Трамвай трогается, Лара заправляет под шапку выбившуюся зеленую прядь и дурашливо поет: «Эх, сама садик я садила, сама буду поливать!»

* * *

...Сначала мы ходили по квартирам все вместе, а потом решили разделиться. Чапа с Машей пошли в соседний подъезд, а мы с Олей и Ларой поднялись на второй этаж и позвонили в первую попавшуюся дверь. 
– Вы из собеса? Анна Федоровна, это к Вам! – веселым певучим голосом  позвала молодая румяная женщина, выбежавшая на наш звонок.
 
За кого нас только не принимали! За агитаторов, за активистов из «Красного креста» и даже за пионеров с макулатурой (это если впереди оказывалась я). В одной квартире нас долго уговаривали забрать насовсем сибирского котенка, похожего на серый мохеровый платок... В другой, узнав, что мы студентки, настойчиво пытались накормить пельменями.
 
– Да вы здесь зря ходите, – посочувствовала хозяйка угловой квартиры. – Если кто и пускает, так это в старом фонде или в частных домах.   
– А может, всё-таки возьмете котенка? – приоткрыла дверь владелица «серого мохерового платка». – Да за такого на рынке три рубля просят!
 
Уже смеркалось, когда мы снова оказались на Свердловке. Я вспомнила про толстенькую брошюру с «эмпириокритицизмом», про невыученную фонетику – и пожалела, что «День лентяя» существует только в моем воображении.
 
– Что завтра на фонетике будет!.. – вздохнула Лара и вдруг расхохоталась: – Девчонки, представляю, что скажет комендантша, если обнаружит котенка!
– Ах ты, мой Серенький, – запела Чапа, приоткрыв старую сумку, которую нам дали в придачу к котенку. – Ну, ладно, девчонки! Мы едем с Машей и Серым в общагу, а там что-нибудь придумаем.
   
– Здорово, Чапа! – истошно кричит кто-то через улицу и отчаянно машет руками. – Привет! Вы тоже на Эмиля Гилельса? Билетов нет, но можно попробовать «стрельнуть»... А это у вас кто?!

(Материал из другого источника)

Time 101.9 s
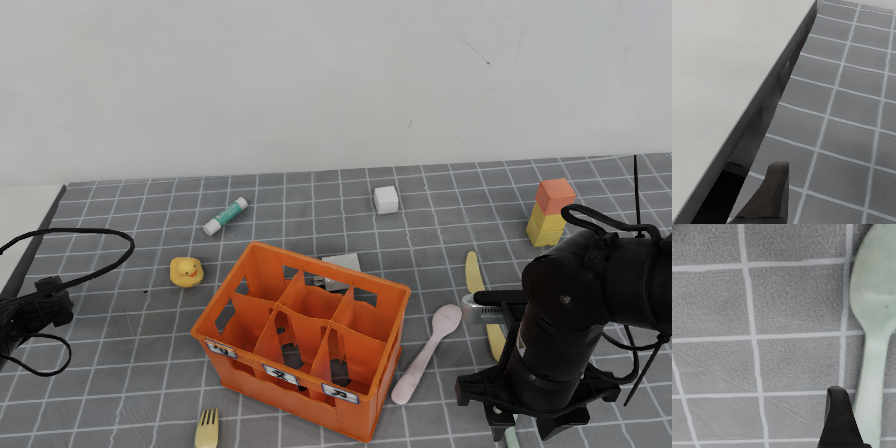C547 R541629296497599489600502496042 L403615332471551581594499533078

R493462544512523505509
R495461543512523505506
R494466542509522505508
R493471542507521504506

На Свердловке обязательно встретишь знакомых, потому что «домашние», может быть, и сидят по домам, а вот такие, как мы, приезжие, постоянно бродяжничают в центре. Я даже не помню имен этих девочек из сто восьмой группы, хотя на лекциях мы в одном потоке, а вот Чапа и Лара расцвели и театрально распахнули объятья: – Какие люди!

Я не знаю, кто такой Эмиль Гилельс, но зачем об этом всем докладывать?..

– А кто такой Эмиль Гилельс? – простодушно спрашивает Оля Яковлева.
– Ну, ты и серость! – возмущается Мама-Чапа и осторожно заглядывает в сумку с котенком. – Если кому нужны конспекты по истории – вот, отвезете Серого в общежитие и заодно возьмете прошлогодние тетради у девчонок со второго курса. Только не забудьте выдрать листы, где подпись преподавателя...

Такая мысль мне в голову не приходила... О том, что можно не конспектировать, а просто показать чужие тетради... Сколько времени освободится! К тому же я честно пыталась разобраться, а на экзамене всё равно спрашивают по лекциям и учебнику... 

В общежитии мы действовали  строго по инструкции: с независимым видом протопали мимо вахтерши, громко разговаривая и помахивая сумкой с котенком. Расстроенная Маша сразу пошла в комнату, где ей временно разрешили спать на одной кровати с Ларой. А мы с Олей постучали к Галке-Сороке, чтобы обменять Серого на конспекты по истории.
   
Ой, как вкусно пахнет!.. Чем-то жареным-тушеным, с луком и перцем!
А я с утра ничего не ела, если не считать бисквитного пирожного и кулька овсяного печенья!..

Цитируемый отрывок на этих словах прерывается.